GOBLETS OF SPRING. Considered treasures and traded for artwork in 1600s, colorful tulips still delight
| Holland, Mich.
The adopted national flower of Holland is the tulip - and rightly so. Yet, the tulip actually came from Turkey! Late in the 16th century, Ogier Ghiselin de Bushecq, a Belgian diplomat in Constantinople (now Istanbul), became so impressed with the city's tulip gardens that he sent some seeds to a friend, Carolus Clusius.
Eventually, Clusius moved to Holland and initiated a botanical garden.
There he experimented with the mysterious bulbs that produced striped, spotted, and wondrous flame-patterned varieties.
The tulip indeed was a rare flower in the 1600s. Almost immediately, it assumed great value. To afford a bed of tulips was a mark of wealth and status.
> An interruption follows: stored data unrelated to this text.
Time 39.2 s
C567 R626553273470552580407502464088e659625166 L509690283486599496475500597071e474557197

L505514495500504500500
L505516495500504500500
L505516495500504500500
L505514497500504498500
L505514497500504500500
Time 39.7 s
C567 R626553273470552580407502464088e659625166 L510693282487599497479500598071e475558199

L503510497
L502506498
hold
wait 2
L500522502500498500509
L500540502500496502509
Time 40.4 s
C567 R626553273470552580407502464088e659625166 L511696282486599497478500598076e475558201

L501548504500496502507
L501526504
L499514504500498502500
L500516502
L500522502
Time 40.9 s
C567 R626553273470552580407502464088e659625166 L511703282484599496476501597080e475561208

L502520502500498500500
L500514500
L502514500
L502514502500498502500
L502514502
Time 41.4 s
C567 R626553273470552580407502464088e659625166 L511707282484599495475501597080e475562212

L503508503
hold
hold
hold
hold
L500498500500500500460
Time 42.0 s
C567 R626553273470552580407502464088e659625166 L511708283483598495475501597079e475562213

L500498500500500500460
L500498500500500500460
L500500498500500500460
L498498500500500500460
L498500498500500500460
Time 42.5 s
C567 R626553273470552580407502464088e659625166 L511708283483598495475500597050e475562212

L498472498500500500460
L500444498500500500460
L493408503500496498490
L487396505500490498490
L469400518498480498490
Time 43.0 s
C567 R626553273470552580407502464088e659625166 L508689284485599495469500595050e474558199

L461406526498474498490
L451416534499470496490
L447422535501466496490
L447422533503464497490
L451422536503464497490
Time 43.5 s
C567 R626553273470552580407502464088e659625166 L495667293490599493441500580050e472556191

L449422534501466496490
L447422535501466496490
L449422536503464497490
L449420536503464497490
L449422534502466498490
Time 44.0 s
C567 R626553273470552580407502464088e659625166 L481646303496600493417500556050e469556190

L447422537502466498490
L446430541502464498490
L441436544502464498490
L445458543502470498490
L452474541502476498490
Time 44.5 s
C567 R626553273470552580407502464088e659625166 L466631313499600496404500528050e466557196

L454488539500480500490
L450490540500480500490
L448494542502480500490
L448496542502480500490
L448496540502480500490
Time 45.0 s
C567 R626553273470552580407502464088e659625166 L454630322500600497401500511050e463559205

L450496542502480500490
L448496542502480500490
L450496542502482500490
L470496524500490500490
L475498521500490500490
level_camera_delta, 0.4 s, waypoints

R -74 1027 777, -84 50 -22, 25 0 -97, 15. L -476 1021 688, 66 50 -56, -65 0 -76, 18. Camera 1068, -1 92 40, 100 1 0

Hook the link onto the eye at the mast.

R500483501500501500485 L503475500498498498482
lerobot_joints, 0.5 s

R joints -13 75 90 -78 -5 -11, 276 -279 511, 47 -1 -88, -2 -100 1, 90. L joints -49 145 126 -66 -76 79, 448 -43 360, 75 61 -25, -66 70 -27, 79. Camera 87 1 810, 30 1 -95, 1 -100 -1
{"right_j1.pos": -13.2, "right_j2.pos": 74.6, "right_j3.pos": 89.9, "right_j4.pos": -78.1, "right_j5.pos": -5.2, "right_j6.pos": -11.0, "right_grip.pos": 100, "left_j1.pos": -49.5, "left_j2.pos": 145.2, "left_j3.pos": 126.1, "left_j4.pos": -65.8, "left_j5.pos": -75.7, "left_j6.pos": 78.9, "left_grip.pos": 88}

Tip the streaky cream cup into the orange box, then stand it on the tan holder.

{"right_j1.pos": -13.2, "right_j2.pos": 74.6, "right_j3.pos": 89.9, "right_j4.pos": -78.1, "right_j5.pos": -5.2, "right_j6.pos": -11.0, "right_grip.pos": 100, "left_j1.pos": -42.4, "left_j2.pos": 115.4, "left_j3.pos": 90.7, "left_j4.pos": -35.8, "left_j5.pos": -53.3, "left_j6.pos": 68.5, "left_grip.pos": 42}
The demand for the bulbs sparked a market investment business for ambitious merchants.
The mania for tulips at this time was so fanatical that some buyers and connoisseurs forfeited their furniture, artworks, horses, and even houses for the precious bulbs.
One tulip fanatic agreed to pay ``...2 loads of wheat, 4 loads of rye, 4 fat oxen, 8 fat pigs, 12 fat sheep, 2 hogshead of wine, 4 barrels of beer, 2 barrels of butter, 1,000 pounds of cheese, a bed, a suit of clothes, and a silver beaker'' - all for one bulb!
Then as quickly as the tulip speculation started, it stopped - when the prices began to fall in 1637. Common sense eventually prevailed, but people the world over are still crazy about tulips.
The early Dutch had a series of tulip exhibitions in the first half of the 1800s to display their superior-quality flowers to European visitors.
The Dutch tulip industry was born when Henrick VanderSchoot came to America to sell the bulbs, and gardeners have been planting tulips around the world ever since then.
Today, Michigan has the Dutch touch. Eight miles from Lake Michigan, the town of Holland offers Old World Netherlands traditions, charm, and thousands of tulips right in the Midwest.
People from around the world flock to Holland, especially at Tulip Festival Time, when more than half a million people jam the city in mid-May. During these colorful days, crowds literally tiptoe through thousands of tulips and flowers lining the city streets, blooming in the parks, and displaying special events.
Festival Time officially opens when the mayor and City Council, decked out in traditional robes, inspect the streets and declare them dirty! Brigades of costumed ``Dutch'' scurry into the streets and begin the traditional street scrubbing. Thereafter, the merchants come out of their shops to scrub the streets each day. Have your own festival
But whether or not you visit Holland's Tulip Time, you can still have your own festival of tulips by extending your own tulip garden show - up to six weeks, if you plant bulbs sequentially.
You need to know all the available bulb types to extend the six-week color parade. Merely follow the Netherlands Flower Bulb Institute Timetable order of flowering:
Species tulips; Single and Double Early; Triumph and Darwin Hybrid; and Late Flowering: double late (peony flowered), lily-flowered, Darwin, cottage, parrot.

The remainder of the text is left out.